Everton are a shambles. A club with ambitions of breaking into the top six, they look more likely to be challenging for the top six in the Championship than the Premier League next season.
They are very much in the midst of a relegation battle at the moment, needing to arrest their current slide as soon as possible if they are going to avoid going down for the first time since 1951.
Considering that Everton have been one of the heaviest spending clubs in world football over the last five years or so, it is remarkable that the find themselves in this position.
Speaking on The Overlap, Jamie Carragher said there is an argument to be made that Everton are one of the worst run clubs in Europe, and not solely because of their propensity to waste money.
I think Everton are the worst run club in the country, probably one of the worst run clubs in Europe. They have to be.
That's not just because they have spent lots of money and it hasn't worked, that has happened before. Some of the things Everton do, it's unbelievable what they did in January. They brought in two fullbacks (Vitaliy Mykolenko and Nathan Patterson) and then sacked the manager a week later.
They brought [Anwar] El Ghazi in, what was that about? They brought El Ghazi in from Aston Villa as a winger, Benitez brought him in on loan. I don't even know why.
That's why they've had five or six managers. I think every manager that goes into a football club thinks he's the guy to turn things around. Everyone goes into a managerial position and thinks 'the fella before me didn't have a clue, I know what I'm doing'.
That's why I fear for Frank Lampard a bit. Everton is not a place right now that you would want to go as a manager, because there is that much going on around you that it's an absolute mess. The owner hasn't got a clue, you've got the Usmanov thing right now.
As I said a few weeks ago, the players are a disgrace.

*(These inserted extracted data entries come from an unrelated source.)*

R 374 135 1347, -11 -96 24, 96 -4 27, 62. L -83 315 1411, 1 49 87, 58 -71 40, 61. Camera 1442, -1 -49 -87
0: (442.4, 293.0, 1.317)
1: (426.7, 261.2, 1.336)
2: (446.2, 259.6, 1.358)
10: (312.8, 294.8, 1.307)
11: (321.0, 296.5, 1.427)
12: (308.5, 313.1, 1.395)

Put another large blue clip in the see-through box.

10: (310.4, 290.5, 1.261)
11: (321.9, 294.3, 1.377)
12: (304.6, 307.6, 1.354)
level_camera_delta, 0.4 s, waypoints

As Carragher alludes to, there are few characters in the Everton dressing room that seem suited to the type of fight they currently find themselves in. That could be an issue for manager Frank Lampard, someone who never struggled with his mentality during his playing days.
One player who will cope well is Seamus Coleman, although Carragher would go on to double down on his comments from a few weeks ago that the Irishman's very presence at Everton at this stage of his career is a damning indictment of their failings in the transfer market.

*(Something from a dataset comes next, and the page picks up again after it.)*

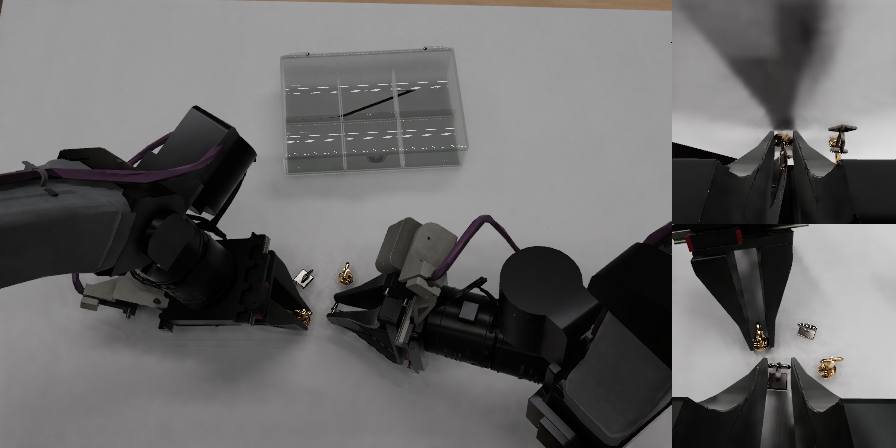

The big thing for Frank is that mainly throughout his career he has been in teams that were winning. Even if you're talking about Derby and Chelsea, he wanted it to go a bit better but they were winning most weeks. If you're getting into the play-offs, you're coming in most Mondays and you've won.
He's now at a club where he has got to get used to losing right now, with the run these players are on and the run they've been on before. He has got to be the guy who comes in on a Monday and lift the players. This is a Frank Lampard who is not used to losing.
We've all had that feeling of coming into a training ground on a Monday morning when you've had a bad defeat. Frank Lampard has never had that in his managerial career, they've all been good teams at the level they were at...
Frank Lampard got to his level obviously through his ability, but also his mentality. He was a really strong player, he just was.
Every game he would be making his runs into the box with two minutes to go to try and get his goal, he was really focused. The big problem for him is that dressing room is not like that at all.
You talk about captaincy at Man United, who even is the captain at Everton? Seamus Coleman? To be fair to Seamus, he probably shouldn't be there right now. That's down to the club and its recruitment.
If Coleman was out, who would you give that captaincy to? Nobody jumps out at you, there is no personality there at all.
That seems very harsh on Coleman. While no longer at his peak, there are certainly far bigger problems in the Everton side than the Donegal man.
If a few more of his teammate shared his desire and determination, they would not find themselves in this situation.